Hoy nos toca llorar a Julio.  Algunos lo hacemos desde el corazón, con el reconocimiento de su magisterio ético y político.  Otros con las lágrimas de cocodrilo tan propias de este tipo de ocasiones.  Hace unos años, con motivo de su jubilación, Guillermo Fatás, con la inteligencia que le caracteriza, cuando tomó la palabra para agradecer los discursos laudatorios que le habían dedicado, dijo que por un momento, al oír tanta alabanza, había pensado que estaba muerto.  Hoy leeremos a los mismos que  atacaron a Anguita con una violencia sin igual en la política española hablar de sus virtudes, de su coherencia, de su compromiso.  Es decir, de todo lo que en él despreciaban porque les ponía ante el espejo de sus miserias.  Anguita llegó a infundir verdadero miedo a la clase dirigente de este país.  Recuerdo un editorial de ABC de la época en el que se venía a decir: cuidado, no vaya a ser que si hundimos al PSOE, los votos los recoja Anguita.  De ahí la enorme labor de desprestigio a la que le sometieron los medios de comunicación del sistema, nacionales y regionales, de izquierda (es un decir) y de derecha.  Me imagino la cara de Julio si hoy pudiera abrir las páginas de los periódicos. Y lo que podría salir de su boca.

Los dioses han muerto, nos dijo.  Y de ahí desarrolló una política laica, sin dioses, en la que solo había un referente, aunque este, como dios, también era trino: programa, programa, programa.  Esa era la esencia de la política.  Y a construir ese programa dedicó su vida.

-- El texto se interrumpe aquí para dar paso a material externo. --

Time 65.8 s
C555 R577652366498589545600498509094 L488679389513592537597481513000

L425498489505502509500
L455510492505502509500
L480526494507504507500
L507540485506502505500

En Izquierda Unida, sí, pero mucho más allá, en el Frente Cívico, en las Mesas de Convergencia, en el Colectivo Prometeo.  Anguita no ha dejado de ser un actor político de primer nivel, a pesar de haberse retirado de la política profesional y de haber vuelto, dignidad obliga, a su Instituto de Córdoba.  Me atrevería a decir que muchas de las cosas que han pasado en este país, en su izquierda, llevan su sello.  Que los procesos de alianzas, de convergencias, de encuentros, que se han ido produciendo en estos años no son sino la expresión de lo que Julio soñó desde sus comienzos y que intentó articular en un primer experimento político que se llamó IU y que no se quiso partido político, sino movimiento político y social.

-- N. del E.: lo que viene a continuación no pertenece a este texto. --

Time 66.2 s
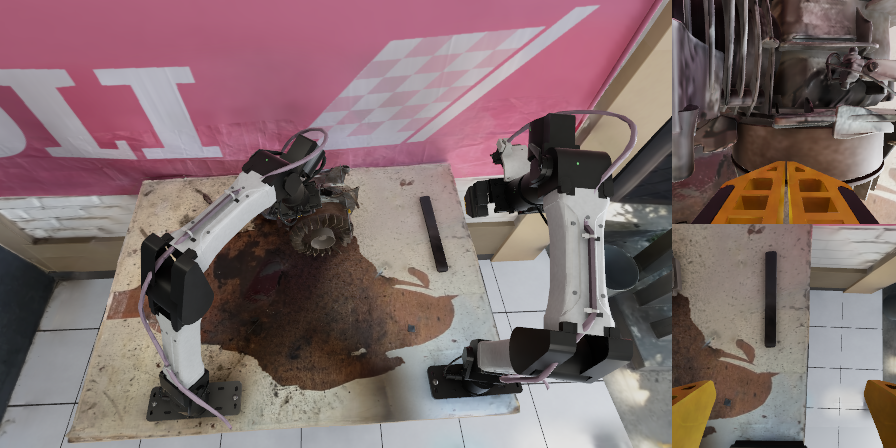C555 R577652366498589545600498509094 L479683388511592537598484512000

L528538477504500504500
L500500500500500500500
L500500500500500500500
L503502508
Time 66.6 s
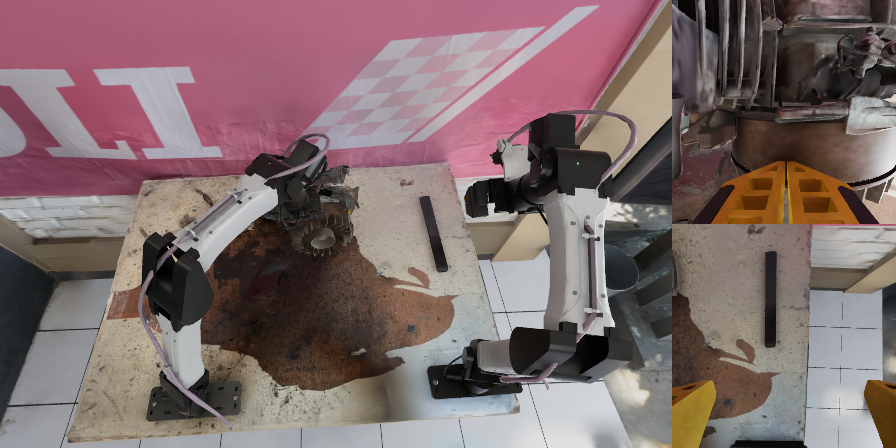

Como los dioses murieron  -¡cómo me encanta una frase tan nietzschiana en un dirigente comunista!- hoy lo que lloramos es la muerte de un hombre.  De un hombre que este pasado noviembre me contaba, con evidente nostalgia, mientras paseábamos por Córdoba, recuerdos de su infancia por aquellas mismas calles, al tiempo que iba desgranando su preocupación por la situación política y por los retos con los que se iba a encontrar el nuevo gobierno, por primera vez con ministros de Izquierda Unida.  En ese paseo, los saludos eran constantes.  Recuerdo cómo una muchacha cortó su conversación por el móvil, para plantarse delante de nosotros y espetarle a Julio: “señor Anguita, usted no me conoce, pero yo le admiro y le quiero mucho”.  Y pensé la suerte de alguien que merece ese reconocimiento entre sus conciudadanos, algo que en nuestro país no es, ciertamente habitual.

Nos queda el aire de un ciudadano excepcional, que se hizo protagonista desde la modestia de su condición ciudadana, que siempre tuvo presente.  Nos queda el horizonte de esa nueva política que siempre propugnó y que aún no hemos sido capaces de crear.  Nos queda esa vocación de coherencia insobornable imprescindible para construir una alternativa a este mundo que nos lleva al desastre.  Nos queda la imagen de un comunista que sabía bien que solo lo común permite perfilar un futuro para la humanidad.  Pero nos queda, también, el dolor de su pérdida, el abismo de su ausencia, los ojos anegados de lágrimas.  Y la rabia, en estos tiempos de pandemia, de no poder despedirle como se merece.  Esa despedida, Julio, camarada, queda pendiente.